A newspaper article (Portland Guardian, 5 January 1948) reports that a new State Savings Bank building was built in 1941 to replace the 1880 building erected on the Percy Street site. However, the date on the façade of the building is 1940.

Land titles indicate that the current allotment was purchased in 1880 by the Commissioners of Savings Banks in the Colony of Victoria. These records also indicate that the building may have continued to operate as a bank until 1978. The building was being used to house the Old State Bank Gallery around 2011 (Thompson 2011). Currently, the building is used as a residence at the rear and a commercial space in the front portion.

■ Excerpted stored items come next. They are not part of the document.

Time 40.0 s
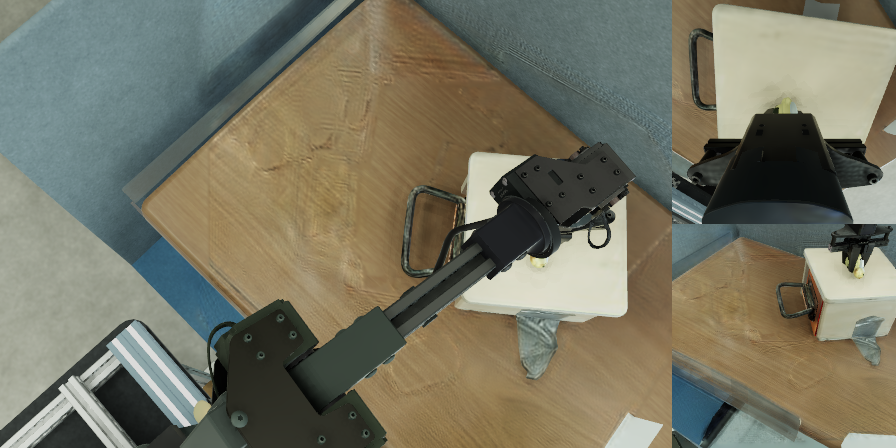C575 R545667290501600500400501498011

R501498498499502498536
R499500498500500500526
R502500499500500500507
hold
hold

In early regional banks throughout , the bank manager commonly lived in a residence behind the commercial part of the building, the banking chambers. Historically, banks provided housing for rural managers (Department of Environment and Heritage Protection 2016). Given that the Former State Savings Bank has a residential section at the rear, it is likely this was the case in Portland. This practice, which was common for businesses such as banks and shops, was phased out in the post-World War Two era when people started using cars to commute to work (Context 2012).

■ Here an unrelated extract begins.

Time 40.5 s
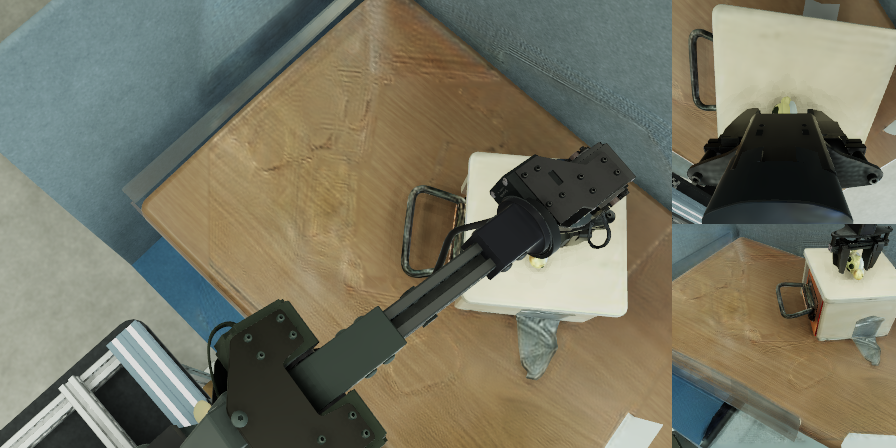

Relevant Historical Australian Themes 3 Developing Local, Regional and National Economies 3.18 Financing Australia 3.18.2 Banking and lending

Description

Physical description

The Former State Savings Bank and Residence has a commercial section at the front and a residential section at the rear. The building has brick external and internal walls.

Externally, the commercial section of the single storey building is red clinker brick on the lower section of the exterior walls with the upper section of the building stuccoed in a contrasting cream colour. The Interwar Period- style building has elements particular to the Moderne style, such as a small horizontal cantilevered hood over the double wooden door on the left of the façade, a strong horizontal banded design across the façade from the hood and extending across the front windows, the decorative and symmetrical upper façade with the stepped parapet concealing the roof, and a distinctive finial located in the centre of the building. The date of the building is located on a protruding panel in the centre of the façade.

The residential two storey section at the rear of the building is built of red brick with a tiled hipped roof. There appears to be at least two chimneys in the building. The narrow and tall windows above the side entrance have two timber double-hung windows with ornately designed glass panels featuring stained glass.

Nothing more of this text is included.